User-defined structs: The fundamental building blocks for defining custom data types.
Forward declaration: Essential for defining recursive data structures.
Basic types: Bond supports standard types like “bool,” various integer types (“uint8” through “uint64,” “int8” through “int64”), floating-point types (“float,” “double”), and text types (“string,” “wstring”).
Container types: Bond provides “blob” for raw data, along with collections like “list,” “vector,” “set,” and “map<K, T>.” It also supports nullable types.
Custom typed aliases and mapping: Useful for scenarios where you want to represent a concept differently in your code and on the wire, e.g., using “DateTime” in C# but serializing it as ticks (“int64”).
Custom attributes: Allow you to include annotations that influence code generation, providing customization points.

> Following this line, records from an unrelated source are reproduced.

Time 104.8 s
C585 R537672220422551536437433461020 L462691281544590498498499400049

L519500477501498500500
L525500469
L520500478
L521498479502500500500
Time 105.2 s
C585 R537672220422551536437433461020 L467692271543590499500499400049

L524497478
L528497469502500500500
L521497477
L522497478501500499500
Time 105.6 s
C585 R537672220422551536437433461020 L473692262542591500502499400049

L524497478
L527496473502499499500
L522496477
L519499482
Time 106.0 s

To make things clearer, let’s look at an example:

1
2
3
4
5
6
7
namespace MyProject
    
struct MyRecord
{
    0: string Name = "Noname";
    1: vector<double> Constants;
}

In this example, “0” and “1” represent the ordinal positions of the fields (these can be any integer values with arbitrary spacing), and = "Noname" sets a default value for the field (optional).

Code Generation

The Bond framework provides a code generation tool implemented in Haskell. To generate C# and C++ code from a “.bond” schema file via the command line, you would use:

1
2
gbc c# example.bond
gbc c++ example.bond

Supported Protocols (formats)

Bond offers out-of-the-box support for three main categories of protocols:

Tagged protocols: “CompactBinary” and “FastBinary”
These protocols embed schema metadata directly into the serialized payload. This self-describing characteristic allows consumers to interpret the data even without prior knowledge of the producer’s schema.
Untagged protocols: “SimpleBinary”
Untagged protocols serialize only the data itself. Consequently, consumers must obtain the schema information through external means. This type of protocol is often favored in storage scenarios, as it allows storing the schema once (e.g., in a database table), reducing metadata overhead when dealing with numerous records sharing the same schema.
DOM-based protocols: “SimpleJson” and “SimpleXml”
DOM-based protocols parse the entire payload into an in-memory Data Object Model. Deserialization then involves querying this DOM. They are typically employed for text-based encodings like JSON or XML.

The Bond runtime library provides corresponding Reader and Writer classes for each protocol, handling the actual serialization and deserialization processes.

Using these protocols is straightforward, only slightly more involved than using the familiar “JsonConvert.SerializeObject()” method:

 1
 2
 3
 4
 5
 6
 7
 8
 9
10
11
12
13
var record = new MyRecord
{
    Name = "FooBar",
    Constants = { 3.14, 6.28 }
};

var output = new OutputBuffer();
var writer = new CompactBinaryWriter<OutputBuffer>(output);
Serialize.To(writer, record);

var input = new InputBuffer(output.Data);
var reader = new CompactBinaryReader<InputBuffer>(input);
record = Deserialize<Example>.From(reader);

What’s Next?

If you find Bond compelling and have spare time for coding, consider contributing to its development. While I won’t enumerate all the benefits of contributing to open-source projects, I know many developers seek opportunities to make a difference. Here are a couple of ideas:

Port Bond to Java or another mainstream programming language.
Implement schema import/export functionality to enable interoperability with other DSLs (e.g., converting between “.proto” and “.bond” files).

No matter how you choose to engage with Bond, I highly recommend reaching out to Adam Sapek beforehand. As the project lead, they can guide you toward the areas where contributions are most needed and impactful.